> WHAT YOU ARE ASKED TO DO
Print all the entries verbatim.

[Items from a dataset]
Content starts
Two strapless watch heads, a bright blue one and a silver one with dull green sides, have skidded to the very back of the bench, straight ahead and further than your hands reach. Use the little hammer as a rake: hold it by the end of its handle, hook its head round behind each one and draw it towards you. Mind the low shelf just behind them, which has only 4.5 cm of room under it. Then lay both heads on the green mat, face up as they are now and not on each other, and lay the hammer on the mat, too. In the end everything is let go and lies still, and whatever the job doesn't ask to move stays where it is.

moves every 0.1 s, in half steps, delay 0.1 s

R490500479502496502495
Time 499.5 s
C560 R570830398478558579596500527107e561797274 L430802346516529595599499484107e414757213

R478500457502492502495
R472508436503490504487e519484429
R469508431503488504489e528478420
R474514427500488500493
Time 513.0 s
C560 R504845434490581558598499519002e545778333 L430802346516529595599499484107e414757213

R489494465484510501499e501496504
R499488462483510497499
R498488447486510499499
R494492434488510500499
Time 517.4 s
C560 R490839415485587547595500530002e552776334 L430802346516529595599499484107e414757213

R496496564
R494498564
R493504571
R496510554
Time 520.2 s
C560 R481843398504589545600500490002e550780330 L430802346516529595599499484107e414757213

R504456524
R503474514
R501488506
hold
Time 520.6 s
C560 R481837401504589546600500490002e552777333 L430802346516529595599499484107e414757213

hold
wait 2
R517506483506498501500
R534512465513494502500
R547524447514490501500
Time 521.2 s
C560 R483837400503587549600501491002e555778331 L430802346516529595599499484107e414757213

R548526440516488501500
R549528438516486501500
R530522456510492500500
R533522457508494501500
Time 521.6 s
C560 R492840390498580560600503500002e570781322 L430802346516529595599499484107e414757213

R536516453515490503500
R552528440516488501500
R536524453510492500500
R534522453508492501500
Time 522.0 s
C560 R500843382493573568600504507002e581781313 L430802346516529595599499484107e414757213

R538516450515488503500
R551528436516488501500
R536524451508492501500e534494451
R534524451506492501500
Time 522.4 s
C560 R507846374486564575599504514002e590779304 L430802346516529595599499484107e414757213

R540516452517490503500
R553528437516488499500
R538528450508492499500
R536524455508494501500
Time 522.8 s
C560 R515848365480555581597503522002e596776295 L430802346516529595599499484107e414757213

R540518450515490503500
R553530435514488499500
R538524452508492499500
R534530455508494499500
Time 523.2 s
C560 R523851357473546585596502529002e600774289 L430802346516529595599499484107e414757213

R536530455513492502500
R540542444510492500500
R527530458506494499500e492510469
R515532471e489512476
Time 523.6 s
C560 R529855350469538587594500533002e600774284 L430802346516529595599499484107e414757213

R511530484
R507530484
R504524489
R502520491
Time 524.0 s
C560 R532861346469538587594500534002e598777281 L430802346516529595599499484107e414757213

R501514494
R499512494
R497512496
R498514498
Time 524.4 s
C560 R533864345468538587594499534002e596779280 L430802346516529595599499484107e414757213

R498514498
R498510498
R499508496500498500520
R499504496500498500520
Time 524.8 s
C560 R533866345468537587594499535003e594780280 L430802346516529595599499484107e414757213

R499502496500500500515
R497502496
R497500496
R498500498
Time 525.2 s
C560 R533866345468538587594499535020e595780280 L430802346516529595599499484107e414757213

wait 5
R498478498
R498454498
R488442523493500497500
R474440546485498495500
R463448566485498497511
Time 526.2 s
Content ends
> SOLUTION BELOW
Two strapless watch heads, a bright blue one and a silver one with dull green sides, have skidded to the very back of the bench, straight ahead and further than your hands reach. Use the little hammer as a rake: hold it by the end of its handle, hook its head round behind each one and draw it towards you. Mind the low shelf just behind them, which has only 4.5 cm of room under it. Then lay both heads on the green mat, face up as they are now and not on each other, and lay the hammer on the mat, too. In the end everything is let go and lies still, and whatever the job doesn't ask to move stays where it is.

moves every 0.1 s, in half steps, delay 0.1 s

R490500479502496502495
Time 499.5 s
C560 R570830398478558579596500527107e561797274 L430802346516529595599499484107e414757213

R478500457502492502495
R472508436503490504487e519484429
R469508431503488504489e528478420
R474514427500488500493
Time 513.0 s
C560 R504845434490581558598499519002e545778333 L430802346516529595599499484107e414757213

R489494465484510501499e501496504
R499488462483510497499
R498488447486510499499
R494492434488510500499
Time 517.4 s
C560 R490839415485587547595500530002e552776334 L430802346516529595599499484107e414757213

R496496564
R494498564
R493504571
R496510554
Time 520.2 s
C560 R481843398504589545600500490002e550780330 L430802346516529595599499484107e414757213

R504456524
R503474514
R501488506
hold
Time 520.6 s
C560 R481837401504589546600500490002e552777333 L430802346516529595599499484107e414757213

hold
wait 2
R517506483506498501500
R534512465513494502500
R547524447514490501500
Time 521.2 s
C560 R483837400503587549600501491002e555778331 L430802346516529595599499484107e414757213

R548526440516488501500
R549528438516486501500
R530522456510492500500
R533522457508494501500
Time 521.6 s
C560 R492840390498580560600503500002e570781322 L430802346516529595599499484107e414757213

R536516453515490503500
R552528440516488501500
R536524453510492500500
R534522453508492501500
Time 522.0 s
C560 R500843382493573568600504507002e581781313 L430802346516529595599499484107e414757213

R538516450515488503500
R551528436516488501500
R536524451508492501500e534494451
R534524451506492501500
Time 522.4 s
C560 R507846374486564575599504514002e590779304 L430802346516529595599499484107e414757213

R540516452517490503500
R553528437516488499500
R538528450508492499500
R536524455508494501500
Time 522.8 s
C560 R515848365480555581597503522002e596776295 L430802346516529595599499484107e414757213

R540518450515490503500
R553530435514488499500
R538524452508492499500
R534530455508494499500
Time 523.2 s
C560 R523851357473546585596502529002e600774289 L430802346516529595599499484107e414757213

R536530455513492502500
R540542444510492500500
R527530458506494499500e492510469
R515532471e489512476
Time 523.6 s
C560 R529855350469538587594500533002e600774284 L430802346516529595599499484107e414757213

R511530484
R507530484
R504524489
R502520491
Time 524.0 s
C560 R532861346469538587594500534002e598777281 L430802346516529595599499484107e414757213

R501514494
R499512494
R497512496
R498514498
Time 524.4 s
C560 R533864345468538587594499534002e596779280 L430802346516529595599499484107e414757213

R498514498
R498510498
R499508496500498500520
R499504496500498500520
Time 524.8 s
C560 R533866345468537587594499535003e594780280 L430802346516529595599499484107e414757213

R499502496500500500515
R497502496
R497500496
R498500498
Time 525.2 s
C560 R533866345468538587594499535020e595780280 L430802346516529595599499484107e414757213

wait 5
R498478498
R498454498
R488442523493500497500
R474440546485498495500
R463448566485498497511
Time 526.2 s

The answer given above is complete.